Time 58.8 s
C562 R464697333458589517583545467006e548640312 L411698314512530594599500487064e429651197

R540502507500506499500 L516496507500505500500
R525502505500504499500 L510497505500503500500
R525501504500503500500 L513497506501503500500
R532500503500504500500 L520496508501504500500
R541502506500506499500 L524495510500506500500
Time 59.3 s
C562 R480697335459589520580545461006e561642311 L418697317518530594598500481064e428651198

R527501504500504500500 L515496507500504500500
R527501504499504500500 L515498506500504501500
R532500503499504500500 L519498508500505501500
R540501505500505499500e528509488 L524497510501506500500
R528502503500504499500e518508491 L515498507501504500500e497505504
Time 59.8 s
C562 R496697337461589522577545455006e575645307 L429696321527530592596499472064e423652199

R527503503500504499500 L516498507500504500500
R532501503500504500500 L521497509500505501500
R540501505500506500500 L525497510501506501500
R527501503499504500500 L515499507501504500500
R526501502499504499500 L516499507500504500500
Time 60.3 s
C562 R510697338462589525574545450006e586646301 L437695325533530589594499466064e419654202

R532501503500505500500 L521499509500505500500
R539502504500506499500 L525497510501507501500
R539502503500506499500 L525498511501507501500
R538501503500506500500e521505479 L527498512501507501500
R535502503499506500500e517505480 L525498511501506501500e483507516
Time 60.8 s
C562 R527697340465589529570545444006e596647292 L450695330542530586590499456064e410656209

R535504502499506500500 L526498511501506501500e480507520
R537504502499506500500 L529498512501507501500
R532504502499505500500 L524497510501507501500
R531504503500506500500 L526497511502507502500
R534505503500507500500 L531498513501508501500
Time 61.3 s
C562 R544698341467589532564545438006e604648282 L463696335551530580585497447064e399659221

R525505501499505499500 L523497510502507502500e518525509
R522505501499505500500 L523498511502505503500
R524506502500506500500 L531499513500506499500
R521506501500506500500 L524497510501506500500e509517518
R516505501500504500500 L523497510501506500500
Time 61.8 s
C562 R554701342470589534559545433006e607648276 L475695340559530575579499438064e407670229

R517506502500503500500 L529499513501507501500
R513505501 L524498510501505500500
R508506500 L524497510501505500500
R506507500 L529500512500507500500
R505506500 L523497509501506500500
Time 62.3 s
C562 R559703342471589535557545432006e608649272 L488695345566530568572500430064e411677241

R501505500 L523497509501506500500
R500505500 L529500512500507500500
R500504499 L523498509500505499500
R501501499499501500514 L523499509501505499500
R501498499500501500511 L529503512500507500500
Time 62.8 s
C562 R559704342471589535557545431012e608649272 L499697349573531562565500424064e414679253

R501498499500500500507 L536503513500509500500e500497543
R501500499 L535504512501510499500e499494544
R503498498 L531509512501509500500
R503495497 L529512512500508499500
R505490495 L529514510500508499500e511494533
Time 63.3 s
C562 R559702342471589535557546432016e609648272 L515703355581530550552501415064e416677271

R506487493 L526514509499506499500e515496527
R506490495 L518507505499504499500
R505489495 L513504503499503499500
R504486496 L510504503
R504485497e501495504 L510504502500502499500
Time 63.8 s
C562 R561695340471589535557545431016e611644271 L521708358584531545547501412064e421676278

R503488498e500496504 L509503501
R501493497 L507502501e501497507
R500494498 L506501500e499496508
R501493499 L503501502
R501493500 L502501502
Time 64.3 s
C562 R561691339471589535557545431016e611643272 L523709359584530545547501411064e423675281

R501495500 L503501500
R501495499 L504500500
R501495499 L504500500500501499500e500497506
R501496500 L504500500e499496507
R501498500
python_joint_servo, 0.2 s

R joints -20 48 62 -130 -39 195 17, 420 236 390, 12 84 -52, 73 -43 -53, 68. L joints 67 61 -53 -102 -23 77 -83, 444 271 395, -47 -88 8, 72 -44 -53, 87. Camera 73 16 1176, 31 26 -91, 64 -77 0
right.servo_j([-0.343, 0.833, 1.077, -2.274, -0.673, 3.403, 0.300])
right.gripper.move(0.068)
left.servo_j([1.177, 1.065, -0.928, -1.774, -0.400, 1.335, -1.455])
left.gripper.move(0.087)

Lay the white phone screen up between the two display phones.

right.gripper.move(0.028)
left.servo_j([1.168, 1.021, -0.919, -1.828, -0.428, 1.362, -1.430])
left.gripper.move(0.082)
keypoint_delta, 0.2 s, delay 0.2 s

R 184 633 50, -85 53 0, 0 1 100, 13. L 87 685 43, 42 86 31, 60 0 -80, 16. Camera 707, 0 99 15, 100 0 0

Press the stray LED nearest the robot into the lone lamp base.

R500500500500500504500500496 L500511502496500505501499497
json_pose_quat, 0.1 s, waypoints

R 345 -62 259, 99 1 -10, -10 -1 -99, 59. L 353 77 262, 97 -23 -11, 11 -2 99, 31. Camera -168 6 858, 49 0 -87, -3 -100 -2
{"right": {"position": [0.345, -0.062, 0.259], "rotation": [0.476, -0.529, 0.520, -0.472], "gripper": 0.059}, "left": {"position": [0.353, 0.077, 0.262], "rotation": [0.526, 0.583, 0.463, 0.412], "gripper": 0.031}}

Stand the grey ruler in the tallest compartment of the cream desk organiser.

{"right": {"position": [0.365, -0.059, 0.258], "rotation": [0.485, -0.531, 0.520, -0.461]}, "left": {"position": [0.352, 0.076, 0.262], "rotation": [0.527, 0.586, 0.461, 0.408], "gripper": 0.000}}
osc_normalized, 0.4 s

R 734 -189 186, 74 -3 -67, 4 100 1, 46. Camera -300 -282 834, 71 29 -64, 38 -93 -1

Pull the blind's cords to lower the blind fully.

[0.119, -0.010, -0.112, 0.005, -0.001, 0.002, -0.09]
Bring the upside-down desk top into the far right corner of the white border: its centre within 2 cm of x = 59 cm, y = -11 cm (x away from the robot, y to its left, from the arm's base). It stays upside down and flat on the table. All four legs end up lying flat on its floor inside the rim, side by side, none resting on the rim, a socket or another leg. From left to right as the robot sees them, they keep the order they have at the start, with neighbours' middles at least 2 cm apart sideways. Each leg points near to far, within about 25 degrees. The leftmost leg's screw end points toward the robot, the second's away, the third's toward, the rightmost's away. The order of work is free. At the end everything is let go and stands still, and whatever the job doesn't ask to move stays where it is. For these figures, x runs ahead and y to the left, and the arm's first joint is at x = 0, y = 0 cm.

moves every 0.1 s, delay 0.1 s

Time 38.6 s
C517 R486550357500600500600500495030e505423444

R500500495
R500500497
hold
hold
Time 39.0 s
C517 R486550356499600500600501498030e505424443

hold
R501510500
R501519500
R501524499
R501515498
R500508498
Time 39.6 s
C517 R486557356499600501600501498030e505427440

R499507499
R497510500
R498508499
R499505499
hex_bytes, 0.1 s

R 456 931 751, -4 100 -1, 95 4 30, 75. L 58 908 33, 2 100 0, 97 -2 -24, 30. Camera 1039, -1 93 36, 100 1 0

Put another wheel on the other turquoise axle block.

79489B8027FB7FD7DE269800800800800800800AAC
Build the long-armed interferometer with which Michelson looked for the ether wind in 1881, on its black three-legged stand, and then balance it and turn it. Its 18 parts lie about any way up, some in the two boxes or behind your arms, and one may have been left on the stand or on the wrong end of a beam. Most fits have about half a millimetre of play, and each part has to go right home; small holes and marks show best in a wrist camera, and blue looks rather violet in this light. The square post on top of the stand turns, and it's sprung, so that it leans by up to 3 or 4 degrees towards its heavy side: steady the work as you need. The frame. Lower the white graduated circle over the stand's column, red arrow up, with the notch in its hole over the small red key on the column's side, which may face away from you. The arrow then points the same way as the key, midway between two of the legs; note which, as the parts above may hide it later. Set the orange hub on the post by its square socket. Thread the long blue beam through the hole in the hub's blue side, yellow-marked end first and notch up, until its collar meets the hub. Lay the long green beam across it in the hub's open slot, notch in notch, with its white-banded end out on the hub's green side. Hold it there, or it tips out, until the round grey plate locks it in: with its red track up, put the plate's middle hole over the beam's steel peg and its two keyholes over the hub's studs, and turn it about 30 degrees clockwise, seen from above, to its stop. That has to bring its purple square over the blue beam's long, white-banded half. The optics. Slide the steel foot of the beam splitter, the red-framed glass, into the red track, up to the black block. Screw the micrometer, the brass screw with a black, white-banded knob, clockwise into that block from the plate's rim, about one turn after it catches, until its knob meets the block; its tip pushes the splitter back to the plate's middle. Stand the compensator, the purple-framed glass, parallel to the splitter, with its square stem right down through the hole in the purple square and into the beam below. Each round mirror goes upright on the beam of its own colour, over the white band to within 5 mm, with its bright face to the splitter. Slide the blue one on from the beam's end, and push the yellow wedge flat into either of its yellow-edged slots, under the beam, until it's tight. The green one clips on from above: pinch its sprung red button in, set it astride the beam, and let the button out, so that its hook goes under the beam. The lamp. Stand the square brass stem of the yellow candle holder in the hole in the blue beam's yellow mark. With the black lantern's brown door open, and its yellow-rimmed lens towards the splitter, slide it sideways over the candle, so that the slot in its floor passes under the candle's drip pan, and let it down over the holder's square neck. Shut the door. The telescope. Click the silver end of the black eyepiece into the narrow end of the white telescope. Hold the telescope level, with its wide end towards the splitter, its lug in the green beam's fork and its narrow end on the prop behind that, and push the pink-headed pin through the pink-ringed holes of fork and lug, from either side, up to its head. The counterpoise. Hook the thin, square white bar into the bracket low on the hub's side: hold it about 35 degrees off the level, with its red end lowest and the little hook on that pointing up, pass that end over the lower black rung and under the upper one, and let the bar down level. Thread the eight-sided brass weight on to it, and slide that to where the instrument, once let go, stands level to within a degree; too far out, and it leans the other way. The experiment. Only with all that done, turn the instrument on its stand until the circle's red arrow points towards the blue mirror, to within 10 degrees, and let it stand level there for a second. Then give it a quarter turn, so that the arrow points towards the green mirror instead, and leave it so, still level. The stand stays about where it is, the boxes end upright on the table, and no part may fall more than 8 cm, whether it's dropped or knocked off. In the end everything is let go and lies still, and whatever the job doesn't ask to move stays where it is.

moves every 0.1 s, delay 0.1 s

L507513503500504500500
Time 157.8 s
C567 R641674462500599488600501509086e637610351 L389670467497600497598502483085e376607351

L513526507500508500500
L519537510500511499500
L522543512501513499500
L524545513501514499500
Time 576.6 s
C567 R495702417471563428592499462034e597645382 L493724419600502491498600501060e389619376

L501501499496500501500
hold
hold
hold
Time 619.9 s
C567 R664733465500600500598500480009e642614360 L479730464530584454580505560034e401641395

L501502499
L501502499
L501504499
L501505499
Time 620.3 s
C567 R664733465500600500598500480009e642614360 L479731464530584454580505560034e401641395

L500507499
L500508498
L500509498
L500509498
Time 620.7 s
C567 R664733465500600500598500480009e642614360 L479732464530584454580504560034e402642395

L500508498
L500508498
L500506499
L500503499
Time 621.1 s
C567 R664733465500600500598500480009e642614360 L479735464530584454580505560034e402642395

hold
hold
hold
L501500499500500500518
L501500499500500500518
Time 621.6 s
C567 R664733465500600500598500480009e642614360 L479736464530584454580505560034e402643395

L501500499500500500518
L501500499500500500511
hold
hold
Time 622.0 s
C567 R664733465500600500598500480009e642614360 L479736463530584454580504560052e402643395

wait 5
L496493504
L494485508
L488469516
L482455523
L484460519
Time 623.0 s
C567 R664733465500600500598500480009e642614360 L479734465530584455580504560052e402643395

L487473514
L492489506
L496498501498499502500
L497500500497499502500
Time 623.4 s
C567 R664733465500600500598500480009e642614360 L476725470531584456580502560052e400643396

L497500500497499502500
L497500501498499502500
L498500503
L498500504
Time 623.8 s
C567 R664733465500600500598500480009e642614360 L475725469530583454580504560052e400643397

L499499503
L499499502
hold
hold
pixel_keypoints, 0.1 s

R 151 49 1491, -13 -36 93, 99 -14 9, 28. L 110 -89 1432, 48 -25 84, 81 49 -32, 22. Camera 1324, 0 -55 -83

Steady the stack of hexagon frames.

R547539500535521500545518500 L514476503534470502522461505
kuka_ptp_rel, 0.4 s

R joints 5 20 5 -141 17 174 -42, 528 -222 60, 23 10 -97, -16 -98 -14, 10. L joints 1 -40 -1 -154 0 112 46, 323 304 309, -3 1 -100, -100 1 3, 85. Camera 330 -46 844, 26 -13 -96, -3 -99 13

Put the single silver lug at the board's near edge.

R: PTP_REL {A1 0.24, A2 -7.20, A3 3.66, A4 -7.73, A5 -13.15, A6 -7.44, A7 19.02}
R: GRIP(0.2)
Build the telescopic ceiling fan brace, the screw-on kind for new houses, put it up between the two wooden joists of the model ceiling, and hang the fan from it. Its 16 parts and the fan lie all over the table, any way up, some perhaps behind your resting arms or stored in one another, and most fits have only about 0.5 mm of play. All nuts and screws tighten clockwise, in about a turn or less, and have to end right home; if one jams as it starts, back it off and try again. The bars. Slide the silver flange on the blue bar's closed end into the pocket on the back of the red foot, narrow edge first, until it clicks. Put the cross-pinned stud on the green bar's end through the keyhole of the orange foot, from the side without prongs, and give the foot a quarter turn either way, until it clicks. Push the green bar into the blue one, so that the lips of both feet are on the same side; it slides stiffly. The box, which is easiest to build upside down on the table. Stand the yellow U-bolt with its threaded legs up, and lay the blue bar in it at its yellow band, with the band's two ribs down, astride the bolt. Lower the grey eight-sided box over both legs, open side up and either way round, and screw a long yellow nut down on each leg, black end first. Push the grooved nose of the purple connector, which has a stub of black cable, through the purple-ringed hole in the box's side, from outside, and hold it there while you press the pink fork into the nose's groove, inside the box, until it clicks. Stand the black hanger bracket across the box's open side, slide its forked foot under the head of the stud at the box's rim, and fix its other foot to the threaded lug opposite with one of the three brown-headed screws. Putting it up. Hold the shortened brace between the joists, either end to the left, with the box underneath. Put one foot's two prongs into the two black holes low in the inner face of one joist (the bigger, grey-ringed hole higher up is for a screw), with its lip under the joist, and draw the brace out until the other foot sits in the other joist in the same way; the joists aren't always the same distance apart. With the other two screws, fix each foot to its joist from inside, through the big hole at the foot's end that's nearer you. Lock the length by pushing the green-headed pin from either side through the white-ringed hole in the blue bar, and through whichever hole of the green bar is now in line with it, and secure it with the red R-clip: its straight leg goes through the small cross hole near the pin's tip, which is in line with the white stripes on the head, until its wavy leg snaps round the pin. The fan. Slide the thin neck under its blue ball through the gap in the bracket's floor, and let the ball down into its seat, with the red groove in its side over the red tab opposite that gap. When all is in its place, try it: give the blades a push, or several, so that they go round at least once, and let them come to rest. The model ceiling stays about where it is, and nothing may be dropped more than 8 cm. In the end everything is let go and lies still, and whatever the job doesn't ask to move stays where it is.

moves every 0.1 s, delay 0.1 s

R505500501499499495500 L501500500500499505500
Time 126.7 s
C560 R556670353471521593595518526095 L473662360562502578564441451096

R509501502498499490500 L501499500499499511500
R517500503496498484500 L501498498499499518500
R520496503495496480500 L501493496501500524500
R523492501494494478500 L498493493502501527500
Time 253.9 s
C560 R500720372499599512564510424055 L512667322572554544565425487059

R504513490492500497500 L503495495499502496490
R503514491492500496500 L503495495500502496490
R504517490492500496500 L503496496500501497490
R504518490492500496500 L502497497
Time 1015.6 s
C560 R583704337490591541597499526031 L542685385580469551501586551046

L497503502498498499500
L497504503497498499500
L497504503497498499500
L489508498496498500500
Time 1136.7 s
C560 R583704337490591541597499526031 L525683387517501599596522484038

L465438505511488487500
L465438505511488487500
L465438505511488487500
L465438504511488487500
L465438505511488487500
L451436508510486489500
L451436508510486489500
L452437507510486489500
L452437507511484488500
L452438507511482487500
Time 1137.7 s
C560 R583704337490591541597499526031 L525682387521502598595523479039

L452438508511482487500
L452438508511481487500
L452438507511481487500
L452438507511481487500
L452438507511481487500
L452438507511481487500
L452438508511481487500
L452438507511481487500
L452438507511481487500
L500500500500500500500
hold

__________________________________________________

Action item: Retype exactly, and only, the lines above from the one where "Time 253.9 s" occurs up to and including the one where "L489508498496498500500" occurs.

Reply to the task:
Time 253.9 s
C560 R500720372499599512564510424055 L512667322572554544565425487059

R504513490492500497500 L503495495499502496490
R503514491492500496500 L503495495500502496490
R504517490492500496500 L503496496500501497490
R504518490492500496500 L502497497
Time 1015.6 s
C560 R583704337490591541597499526031 L542685385580469551501586551046

L497503502498498499500
L497504503497498499500
L497504503497498499500
L489508498496498500500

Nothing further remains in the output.